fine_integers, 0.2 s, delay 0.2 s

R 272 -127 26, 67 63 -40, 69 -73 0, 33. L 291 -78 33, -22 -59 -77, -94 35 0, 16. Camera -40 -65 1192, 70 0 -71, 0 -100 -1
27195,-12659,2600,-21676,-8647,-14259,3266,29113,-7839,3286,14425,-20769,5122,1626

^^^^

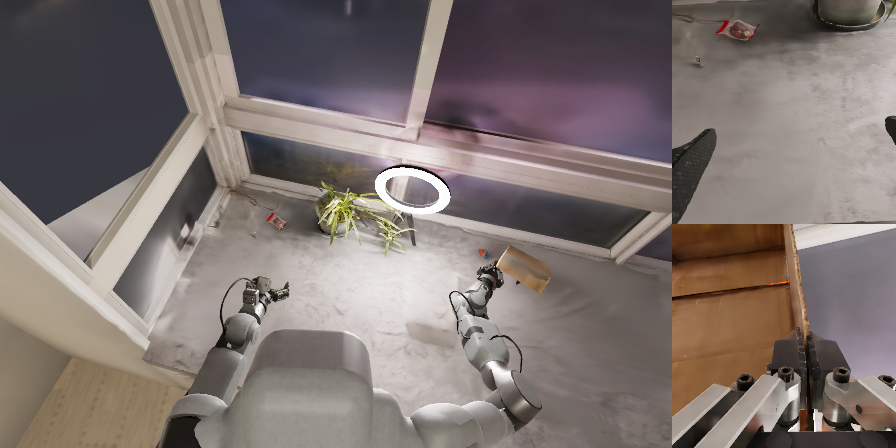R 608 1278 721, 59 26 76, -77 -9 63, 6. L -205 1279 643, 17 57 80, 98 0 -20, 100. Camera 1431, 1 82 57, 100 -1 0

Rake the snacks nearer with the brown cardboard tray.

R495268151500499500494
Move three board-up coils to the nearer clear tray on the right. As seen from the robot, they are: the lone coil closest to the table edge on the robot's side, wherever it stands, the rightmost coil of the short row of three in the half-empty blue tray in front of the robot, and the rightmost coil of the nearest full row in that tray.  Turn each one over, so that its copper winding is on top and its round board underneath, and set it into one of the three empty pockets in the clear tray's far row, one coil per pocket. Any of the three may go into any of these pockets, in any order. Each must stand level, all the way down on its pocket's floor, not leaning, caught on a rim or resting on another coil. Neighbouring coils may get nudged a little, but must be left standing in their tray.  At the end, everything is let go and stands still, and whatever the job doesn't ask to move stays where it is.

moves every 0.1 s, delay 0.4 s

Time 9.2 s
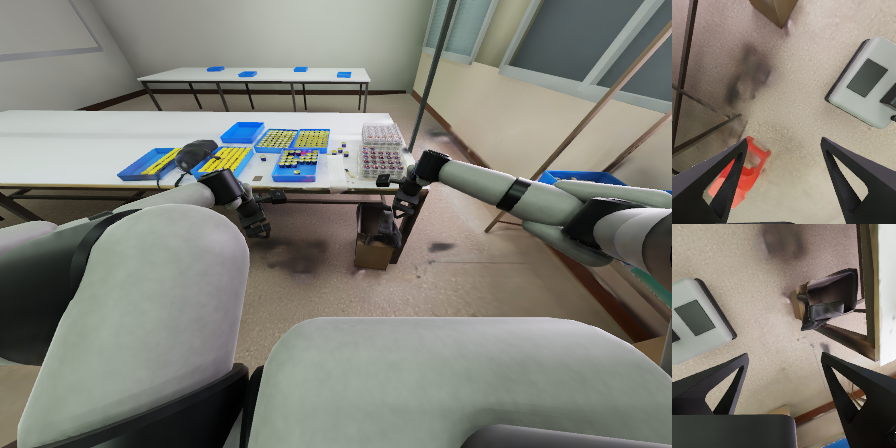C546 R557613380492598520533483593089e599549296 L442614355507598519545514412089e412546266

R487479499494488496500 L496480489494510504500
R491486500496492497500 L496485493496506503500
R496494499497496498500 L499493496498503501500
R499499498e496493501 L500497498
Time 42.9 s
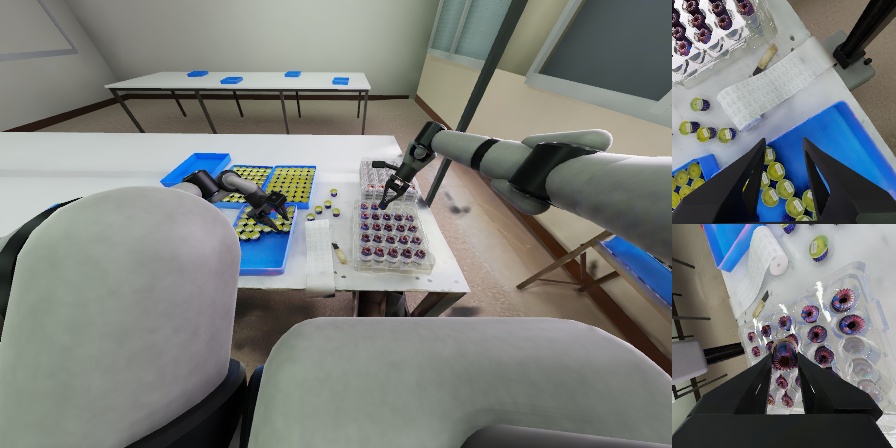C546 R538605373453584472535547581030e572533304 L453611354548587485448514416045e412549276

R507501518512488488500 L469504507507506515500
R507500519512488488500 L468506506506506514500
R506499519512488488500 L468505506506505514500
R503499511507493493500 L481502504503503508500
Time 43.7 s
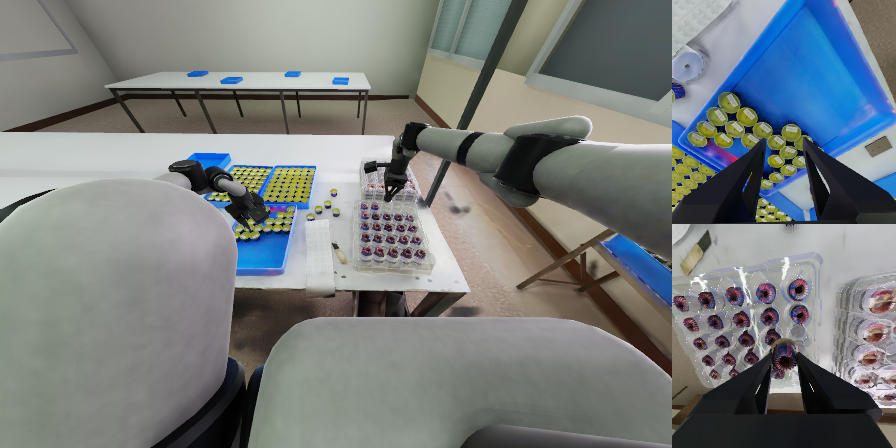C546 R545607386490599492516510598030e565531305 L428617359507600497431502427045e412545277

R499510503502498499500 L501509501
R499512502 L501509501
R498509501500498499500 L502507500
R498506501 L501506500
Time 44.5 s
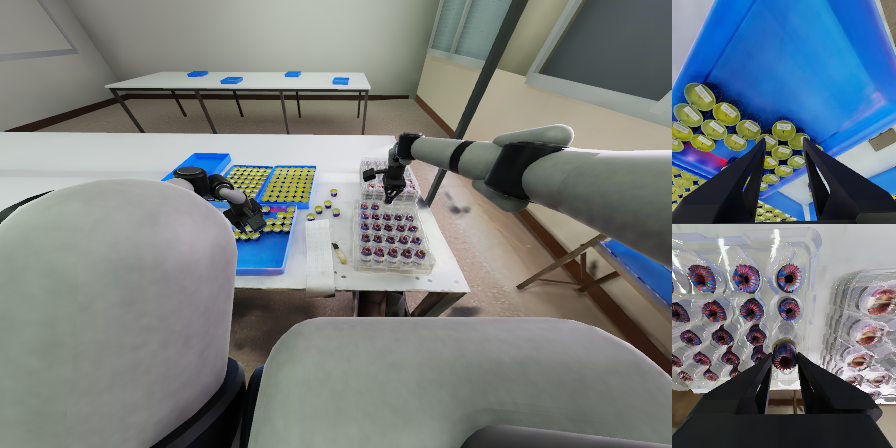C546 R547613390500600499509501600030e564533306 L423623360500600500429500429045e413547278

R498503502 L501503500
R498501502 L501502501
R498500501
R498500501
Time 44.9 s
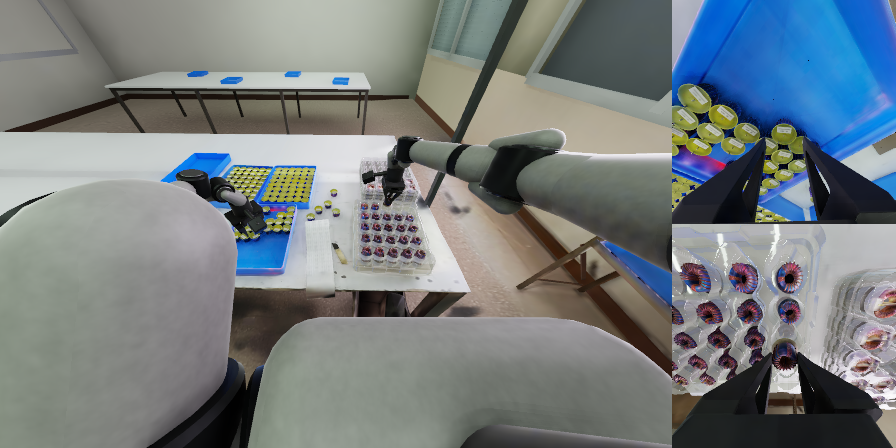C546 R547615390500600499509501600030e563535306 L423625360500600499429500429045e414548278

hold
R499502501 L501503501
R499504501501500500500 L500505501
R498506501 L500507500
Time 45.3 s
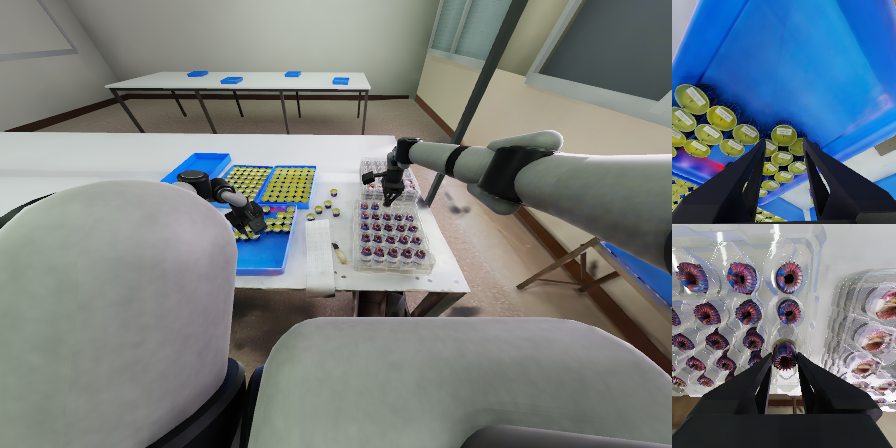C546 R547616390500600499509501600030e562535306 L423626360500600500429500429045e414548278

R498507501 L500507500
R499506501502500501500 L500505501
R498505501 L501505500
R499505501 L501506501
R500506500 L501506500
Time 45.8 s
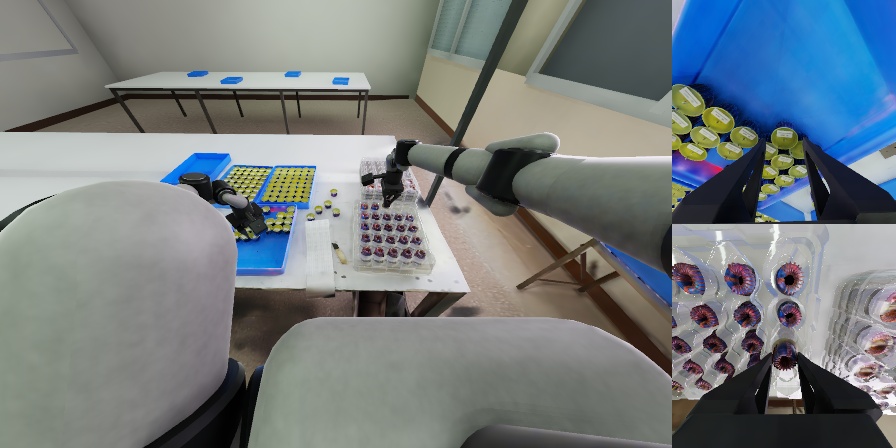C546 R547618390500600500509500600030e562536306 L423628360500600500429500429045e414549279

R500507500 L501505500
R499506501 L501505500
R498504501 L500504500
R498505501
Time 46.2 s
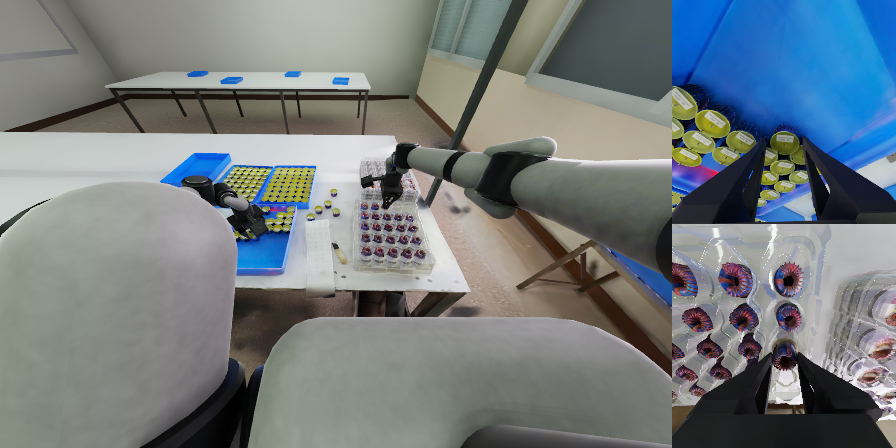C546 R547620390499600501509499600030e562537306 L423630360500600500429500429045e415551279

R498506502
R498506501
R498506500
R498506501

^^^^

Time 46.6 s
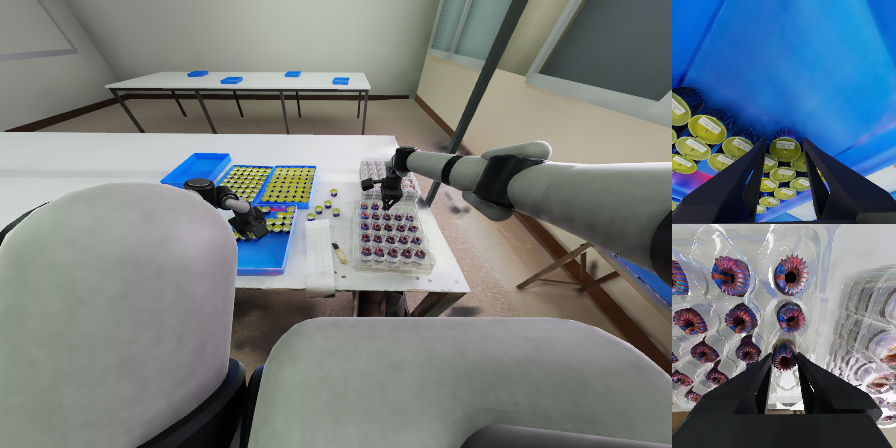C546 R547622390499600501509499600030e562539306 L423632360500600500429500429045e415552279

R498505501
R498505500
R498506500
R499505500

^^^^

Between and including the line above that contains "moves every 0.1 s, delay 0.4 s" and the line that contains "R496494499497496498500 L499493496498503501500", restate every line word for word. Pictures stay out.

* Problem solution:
moves every 0.1 s, delay 0.4 s

Time 9.2 s
C546 R557613380492598520533483593089e599549296 L442614355507598519545514412089e412546266

R487479499494488496500 L496480489494510504500
R491486500496492497500 L496485493496506503500
R496494499497496498500 L499493496498503501500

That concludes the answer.